The study notes that telemedicine's advantages address a core dilemma for 24/7 hospitalist practices, which typically reduce staff starting at 7:00 p.m. but still incur inflated care expense because of the lower volumes of billable services. Furthermore, inefficiencies in physician staffing ratios have been documented to contribute to a lower quality of care at night than for daytime services in some instances, which the study's authors said is unacceptable.

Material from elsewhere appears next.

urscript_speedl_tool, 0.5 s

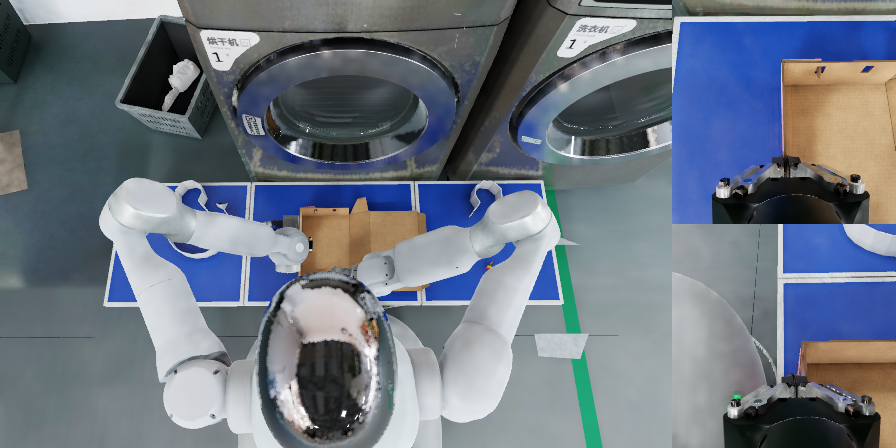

"The critical shortage of physicians in the United States calls for innovative approaches to the provision of physician services," said Sanders. "Telemedicine is a proven service delivery model for a variety of physician and health services, and this study indicates that the inclusion of telehospitalist solutions in the service mix may be an excellent means to address the dilemma of hospitalist staffing shortages."

The full study is available at no charge at the Telemedicine and e-Health website.

About Eagle Telemedicine

Eagle Telemedicine leverages advanced technology to enable telehospitalist physicians to provide patient care and consult with hospital staff at a moment's notice, from anywhere around the globe. The service provides hospital partners with on-demand access to remote resources for neurology, critical care, hospitalist night coverage and psychiatric care, and is available throughout the U.S. to any acute care facility needing a managed telemedicine physician service solution.